Model Management
Model Configuration
Model Configuration
Configure AI models for optimal performance.
Setting Up Models
Per-Agent Configuration
Each agent can use a different model:
Agent: Research Assistant
Framework: openai
Model: gpt-4o
Settings:
temperature: 0.3
max_tokens: 4096
Agent: Creative Writer
Framework: anthropic
Model: claude-sonnet-4-20250514
Settings:
temperature: 0.9
max_tokens: 8192Default Model
Set a default model in Settings > Integrations:
- Go to Settings
- Select Integrations
- Choose your primary provider
- Select default model
Configuration Options
Temperature
Controls randomness in responses:
Low (0.0-0.3):
├── More focused, deterministic
├── Good for: factual queries, code
└── Example: Math problems, data extraction
Medium (0.4-0.7):
├── Balanced creativity
├── Good for: general chat, explanations
└── Example: Q&A, summaries
High (0.8-1.0):
├── More creative, varied
├── Good for: brainstorming, writing
└── Example: Story writing, ideationMax Tokens
Limit response length:
| Tokens | Approximate Words | Use Case |
|---|---|---|
| 256 | ~190 | Very short responses |
| 512 | ~380 | Short answers |
| 1024 | ~770 | Standard responses |
| 2048 | ~1,500 | Detailed responses |
| 4096 | ~3,000 | Long-form content |
| 8192+ | ~6,000+ | Very long documents |
Top P (Nucleus Sampling)
Alternative to temperature:
top_p: 1.0 → Consider all tokens
top_p: 0.9 → Consider top 90% probability
top_p: 0.5 → Consider top 50% probabilityNote: Use either temperature OR top_p, not both.

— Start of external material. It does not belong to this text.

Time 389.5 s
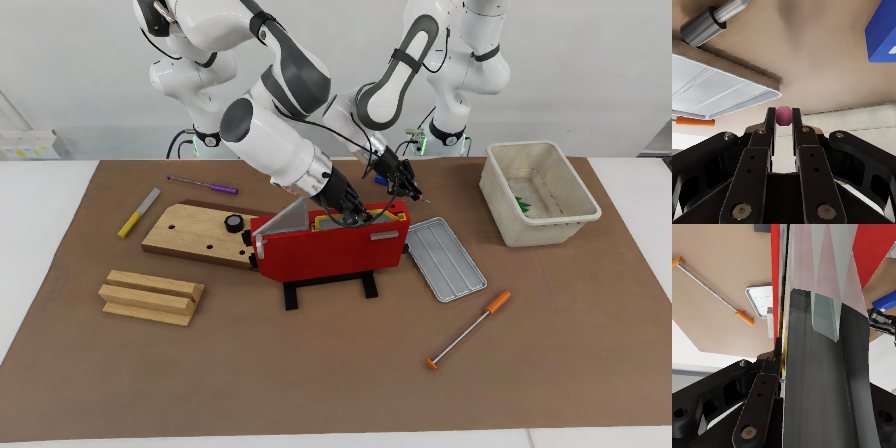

Provider-Specific Settings
OpenAI
{
"model": "gpt-4o",
"temperature": 0.7,
"max_tokens": 4096,
"top_p": 1,
"frequency_penalty": 0,
"presence_penalty": 0
}Anthropic
{
"model": "claude-sonnet-4-20250514",
"temperature": 0.7,
"max_tokens": 4096,
"top_p": 0.9,
"top_k": 40
}Google AI
{
"model": "gemini-1.5-pro",
"temperature": 0.7,
"maxOutputTokens": 4096,
"topP": 0.9,
"topK": 40
}Optimization Tips
For Speed
Model: gpt-4o-mini or claude-3-haiku
max_tokens: 1024 (limit response length)
temperature: 0.3 (more focused)For Quality
Model: gpt-4o or claude-sonnet-4-20250514
max_tokens: 4096+ (allow detailed responses)
temperature: 0.5 (balanced)For Cost
Model: gpt-3.5-turbo or gemini-1.5-flash
max_tokens: 512 (shorter responses)For Creativity
Model: claude-sonnet-4-20250514
temperature: 0.9
max_tokens: 8192Fallback Configuration
Set up fallback models for reliability:
Primary:
provider: openai
model: gpt-4o
Fallback 1:
provider: anthropic
model: claude-sonnet-4-20250514
Fallback 2:
provider: google
model: gemini-1.5-proIf the primary model fails, the system automatically tries fallbacks.